What does this mean for how we use social scientific research? I don't know, but I'm thinking about it.

Sunday, September 21, 2008

Supporting what I've thought for some time

Interesting article in the Washington Post the other day. The bit that stands out for me:

People who startle easily in response to threatening images or loud sounds seem to have a biological predisposition to adopt conservative political positions on many hot-button issues, according to unusual new research published yesterday.

The finding suggests that people who are particularly sensitive to signals of visual or auditory threats also tend to adopt a more defensive stance on political issues, such as immigration, gun control, defense spending and patriotism.
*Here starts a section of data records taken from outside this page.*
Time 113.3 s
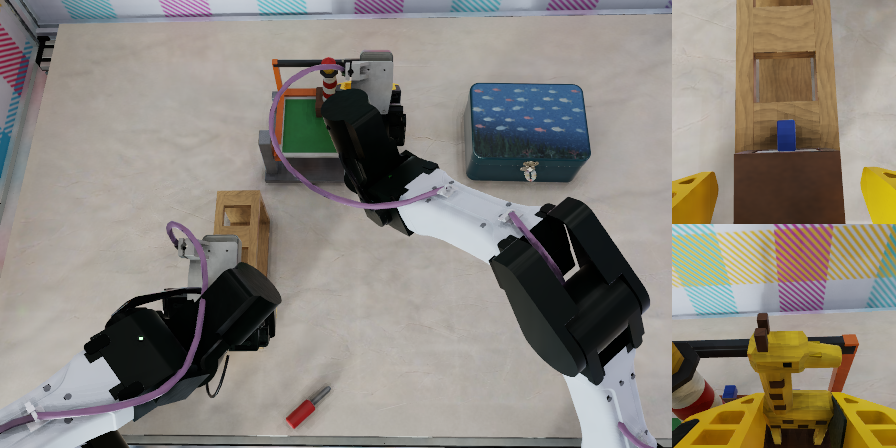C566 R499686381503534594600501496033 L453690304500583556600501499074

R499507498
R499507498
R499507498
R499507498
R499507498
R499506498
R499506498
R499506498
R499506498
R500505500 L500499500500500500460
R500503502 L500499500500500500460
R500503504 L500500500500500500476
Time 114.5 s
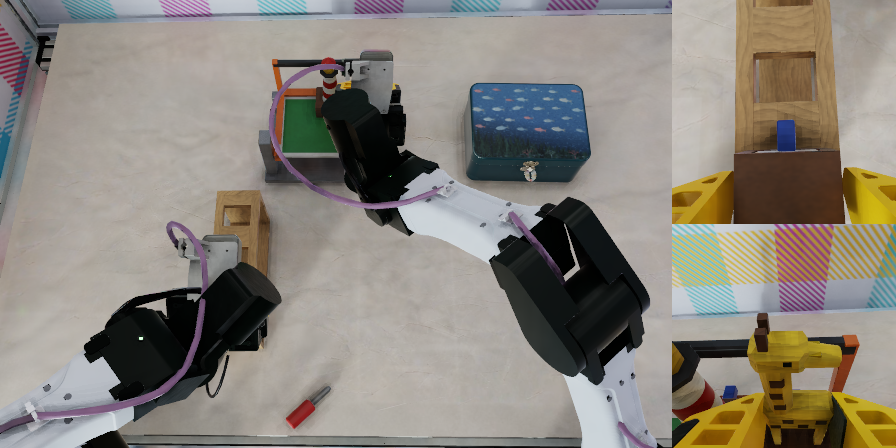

People who are less sensitive to potential threats, by contrast, seem predisposed to hold more liberal positions on those issues.
.....

The study, published in the journal Science, recruited 46 white partisan Republicans and Democrats in Nebraska. The volunteers were quizzed on their views on a variety of topics -- including the war in Iraq, same-sex marriage, pacifism and the importance of school prayer. All the questions were designed to test how strongly people needed to guard against various internal and external threats. None focused on economic issues.

Read the whole thing to get further details on the argument. In a nutshell the researchers are saying there may be biological traits to being a conservative or a liberal. While I have some reservations with that assertion (from my knowledge of political preference, a person's parents are the best predictors of their voting behavior - which strikes me as much as a nurture as a nature argument). Plus, there might be some questions about the methodology used (e.g. sample size).

Nonetheless, it does appear to me that support for policies such as wire-tapping and torture - while often being dressed-up and reported as hard-nosed and tough - actually usually smack of cowardice. As I put it in a comments section about torture a long time ago (when I was obviously very worked up about it):

What really gets my back up [about the torture issue] though, is how the whole issue is framed to begin with. Somehow making the moral argument is characterised as a kind of weak, flabby, naive, and all-round “liberal” point of view. It’s not the hard-nosed stance of Bush and co. and wingnuts consider it indicative of how some people (i.e. the right) are more willing to make “tough” decisions than others. This is total BS.

How does you condoning the torture of another person so that you can marginally increase your own chances of survival make you tough? It strikes me as the essence of cowardice. Being tough means standing up for the principles you believe in, even if it increases the risks of your own demise. I live in DC and know that if anywhere has a chance of getting hit it’s here. Big deal. I’ll take my chances. I certainly am not so craven and terrified that I am willing to compromise pretty much all of my principles (habeus corpus, torture etc.) just so the big nasty Osama bin-monster-under-the-bed won’t get me.

Being tough means standing up for your principles and accepting that living in a free society carries risks. And the test of this toughness comes at times of danger.

Whatever supporters of torture may think they are, tough they ain’t.

Cowardly and pathetic might be better adjectives.


It's nice to see a little evidence backing up my rant.